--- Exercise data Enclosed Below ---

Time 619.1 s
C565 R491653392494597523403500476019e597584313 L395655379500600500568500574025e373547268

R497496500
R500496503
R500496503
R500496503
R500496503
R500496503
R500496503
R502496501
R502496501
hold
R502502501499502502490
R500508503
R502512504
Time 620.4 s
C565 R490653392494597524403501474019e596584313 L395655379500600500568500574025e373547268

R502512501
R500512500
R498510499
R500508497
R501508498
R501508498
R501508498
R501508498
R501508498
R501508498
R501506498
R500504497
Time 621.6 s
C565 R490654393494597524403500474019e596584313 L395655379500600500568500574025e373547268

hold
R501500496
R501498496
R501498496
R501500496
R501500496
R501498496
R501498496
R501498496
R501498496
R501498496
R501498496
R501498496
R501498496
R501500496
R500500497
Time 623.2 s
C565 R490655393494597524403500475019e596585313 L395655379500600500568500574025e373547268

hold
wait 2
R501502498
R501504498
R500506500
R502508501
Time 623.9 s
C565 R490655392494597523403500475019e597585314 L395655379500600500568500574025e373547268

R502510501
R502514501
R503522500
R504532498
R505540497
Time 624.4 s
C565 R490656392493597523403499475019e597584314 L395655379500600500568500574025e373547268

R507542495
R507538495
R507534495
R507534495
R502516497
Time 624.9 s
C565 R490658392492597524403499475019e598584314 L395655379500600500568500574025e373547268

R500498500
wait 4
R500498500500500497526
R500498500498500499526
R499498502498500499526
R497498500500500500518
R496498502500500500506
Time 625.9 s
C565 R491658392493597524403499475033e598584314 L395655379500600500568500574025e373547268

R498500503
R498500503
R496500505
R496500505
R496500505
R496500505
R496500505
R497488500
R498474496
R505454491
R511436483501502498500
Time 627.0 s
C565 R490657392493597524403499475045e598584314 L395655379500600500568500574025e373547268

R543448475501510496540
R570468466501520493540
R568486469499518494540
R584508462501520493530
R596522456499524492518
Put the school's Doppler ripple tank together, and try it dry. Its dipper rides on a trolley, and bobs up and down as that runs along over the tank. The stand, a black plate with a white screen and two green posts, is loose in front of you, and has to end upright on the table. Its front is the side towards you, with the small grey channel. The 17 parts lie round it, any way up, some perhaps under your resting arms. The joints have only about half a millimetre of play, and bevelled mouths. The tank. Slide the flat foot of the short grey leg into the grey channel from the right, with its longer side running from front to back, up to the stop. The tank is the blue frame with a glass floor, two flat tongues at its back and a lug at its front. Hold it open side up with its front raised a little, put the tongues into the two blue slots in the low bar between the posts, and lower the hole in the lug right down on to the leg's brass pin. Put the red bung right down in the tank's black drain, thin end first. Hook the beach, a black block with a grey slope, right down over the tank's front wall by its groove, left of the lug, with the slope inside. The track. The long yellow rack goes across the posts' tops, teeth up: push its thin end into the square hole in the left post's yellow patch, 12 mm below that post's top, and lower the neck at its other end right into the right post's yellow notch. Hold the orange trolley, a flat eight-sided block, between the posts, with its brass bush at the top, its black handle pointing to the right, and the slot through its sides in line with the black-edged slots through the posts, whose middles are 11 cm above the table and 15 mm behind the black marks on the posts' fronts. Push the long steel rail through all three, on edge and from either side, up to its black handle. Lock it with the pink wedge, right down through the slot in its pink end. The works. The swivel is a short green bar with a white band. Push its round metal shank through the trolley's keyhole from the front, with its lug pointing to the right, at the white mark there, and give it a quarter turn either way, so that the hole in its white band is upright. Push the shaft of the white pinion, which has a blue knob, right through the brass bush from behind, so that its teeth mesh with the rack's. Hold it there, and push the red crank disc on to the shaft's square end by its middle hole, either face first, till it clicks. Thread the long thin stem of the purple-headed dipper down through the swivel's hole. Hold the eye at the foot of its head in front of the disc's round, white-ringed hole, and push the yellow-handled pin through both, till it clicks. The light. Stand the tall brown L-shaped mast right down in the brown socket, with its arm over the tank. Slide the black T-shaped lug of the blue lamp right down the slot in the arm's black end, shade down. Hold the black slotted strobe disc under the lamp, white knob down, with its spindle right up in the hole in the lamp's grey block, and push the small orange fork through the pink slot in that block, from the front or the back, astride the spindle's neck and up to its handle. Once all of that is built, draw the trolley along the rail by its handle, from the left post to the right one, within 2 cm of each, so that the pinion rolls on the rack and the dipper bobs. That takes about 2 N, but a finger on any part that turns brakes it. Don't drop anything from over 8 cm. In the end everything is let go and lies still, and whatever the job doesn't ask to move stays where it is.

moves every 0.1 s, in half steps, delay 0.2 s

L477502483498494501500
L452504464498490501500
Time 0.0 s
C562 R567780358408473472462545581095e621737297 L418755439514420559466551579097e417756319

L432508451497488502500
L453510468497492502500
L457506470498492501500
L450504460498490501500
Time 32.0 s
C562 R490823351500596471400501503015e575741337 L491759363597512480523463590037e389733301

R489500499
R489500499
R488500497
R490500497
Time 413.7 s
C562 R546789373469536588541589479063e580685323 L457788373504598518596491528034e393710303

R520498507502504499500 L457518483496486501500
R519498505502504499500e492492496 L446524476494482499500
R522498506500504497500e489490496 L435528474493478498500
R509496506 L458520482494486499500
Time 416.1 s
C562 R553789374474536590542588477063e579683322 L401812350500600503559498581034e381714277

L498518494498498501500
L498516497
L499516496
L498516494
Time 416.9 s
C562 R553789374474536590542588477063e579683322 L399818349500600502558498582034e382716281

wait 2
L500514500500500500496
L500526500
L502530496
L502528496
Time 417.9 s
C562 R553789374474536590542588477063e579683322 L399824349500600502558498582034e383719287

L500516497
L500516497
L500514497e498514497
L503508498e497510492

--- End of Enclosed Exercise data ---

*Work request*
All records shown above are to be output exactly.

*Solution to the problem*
Time 619.1 s
C565 R491653392494597523403500476019e597584313 L395655379500600500568500574025e373547268

R497496500
R500496503
R500496503
R500496503
R500496503
R500496503
R500496503
R502496501
R502496501
hold
R502502501499502502490
R500508503
R502512504
Time 620.4 s
C565 R490653392494597524403501474019e596584313 L395655379500600500568500574025e373547268

R502512501
R500512500
R498510499
R500508497
R501508498
R501508498
R501508498
R501508498
R501508498
R501508498
R501506498
R500504497
Time 621.6 s
C565 R490654393494597524403500474019e596584313 L395655379500600500568500574025e373547268

hold
R501500496
R501498496
R501498496
R501500496
R501500496
R501498496
R501498496
R501498496
R501498496
R501498496
R501498496
R501498496
R501498496
R501500496
R500500497
Time 623.2 s
C565 R490655393494597524403500475019e596585313 L395655379500600500568500574025e373547268

hold
wait 2
R501502498
R501504498
R500506500
R502508501
Time 623.9 s
C565 R490655392494597523403500475019e597585314 L395655379500600500568500574025e373547268

R502510501
R502514501
R503522500
R504532498
R505540497
Time 624.4 s
C565 R490656392493597523403499475019e597584314 L395655379500600500568500574025e373547268

R507542495
R507538495
R507534495
R507534495
R502516497
Time 624.9 s
C565 R490658392492597524403499475019e598584314 L395655379500600500568500574025e373547268

R500498500
wait 4
R500498500500500497526
R500498500498500499526
R499498502498500499526
R497498500500500500518
R496498502500500500506
Time 625.9 s
C565 R491658392493597524403499475033e598584314 L395655379500600500568500574025e373547268

R498500503
R498500503
R496500505
R496500505
R496500505
R496500505
R496500505
R497488500
R498474496
R505454491
R511436483501502498500
Time 627.0 s
C565 R490657392493597524403499475045e598584314 L395655379500600500568500574025e373547268

R543448475501510496540
R570468466501520493540
R568486469499518494540
R584508462501520493530
R596522456499524492518
Put the school's Doppler ripple tank together, and try it dry. Its dipper rides on a trolley, and bobs up and down as that runs along over the tank. The stand, a black plate with a white screen and two green posts, is loose in front of you, and has to end upright on the table. Its front is the side towards you, with the small grey channel. The 17 parts lie round it, any way up, some perhaps under your resting arms. The joints have only about half a millimetre of play, and bevelled mouths. The tank. Slide the flat foot of the short grey leg into the grey channel from the right, with its longer side running from front to back, up to the stop. The tank is the blue frame with a glass floor, two flat tongues at its back and a lug at its front. Hold it open side up with its front raised a little, put the tongues into the two blue slots in the low bar between the posts, and lower the hole in the lug right down on to the leg's brass pin. Put the red bung right down in the tank's black drain, thin end first. Hook the beach, a black block with a grey slope, right down over the tank's front wall by its groove, left of the lug, with the slope inside. The track. The long yellow rack goes across the posts' tops, teeth up: push its thin end into the square hole in the left post's yellow patch, 12 mm below that post's top, and lower the neck at its other end right into the right post's yellow notch. Hold the orange trolley, a flat eight-sided block, between the posts, with its brass bush at the top, its black handle pointing to the right, and the slot through its sides in line with the black-edged slots through the posts, whose middles are 11 cm above the table and 15 mm behind the black marks on the posts' fronts. Push the long steel rail through all three, on edge and from either side, up to its black handle. Lock it with the pink wedge, right down through the slot in its pink end. The works. The swivel is a short green bar with a white band. Push its round metal shank through the trolley's keyhole from the front, with its lug pointing to the right, at the white mark there, and give it a quarter turn either way, so that the hole in its white band is upright. Push the shaft of the white pinion, which has a blue knob, right through the brass bush from behind, so that its teeth mesh with the rack's. Hold it there, and push the red crank disc on to the shaft's square end by its middle hole, either face first, till it clicks. Thread the long thin stem of the purple-headed dipper down through the swivel's hole. Hold the eye at the foot of its head in front of the disc's round, white-ringed hole, and push the yellow-handled pin through both, till it clicks. The light. Stand the tall brown L-shaped mast right down in the brown socket, with its arm over the tank. Slide the black T-shaped lug of the blue lamp right down the slot in the arm's black end, shade down. Hold the black slotted strobe disc under the lamp, white knob down, with its spindle right up in the hole in the lamp's grey block, and push the small orange fork through the pink slot in that block, from the front or the back, astride the spindle's neck and up to its handle. Once all of that is built, draw the trolley along the rail by its handle, from the left post to the right one, within 2 cm of each, so that the pinion rolls on the rack and the dipper bobs. That takes about 2 N, but a finger on any part that turns brakes it. Don't drop anything from over 8 cm. In the end everything is let go and lies still, and whatever the job doesn't ask to move stays where it is.

moves every 0.1 s, in half steps, delay 0.2 s

L477502483498494501500
L452504464498490501500
Time 0.0 s
C562 R567780358408473472462545581095e621737297 L418755439514420559466551579097e417756319

L432508451497488502500
L453510468497492502500
L457506470498492501500
L450504460498490501500
Time 32.0 s
C562 R490823351500596471400501503015e575741337 L491759363597512480523463590037e389733301

R489500499
R489500499
R488500497
R490500497
Time 413.7 s
C562 R546789373469536588541589479063e580685323 L457788373504598518596491528034e393710303

R520498507502504499500 L457518483496486501500
R519498505502504499500e492492496 L446524476494482499500
R522498506500504497500e489490496 L435528474493478498500
R509496506 L458520482494486499500
Time 416.1 s
C562 R553789374474536590542588477063e579683322 L401812350500600503559498581034e381714277

L498518494498498501500
L498516497
L499516496
L498516494
Time 416.9 s
C562 R553789374474536590542588477063e579683322 L399818349500600502558498582034e382716281

wait 2
L500514500500500500496
L500526500
L502530496
L502528496
Time 417.9 s
C562 R553789374474536590542588477063e579683322 L399824349500600502558498582034e383719287

L500516497
L500516497
L500514497e498514497
L503508498e497510492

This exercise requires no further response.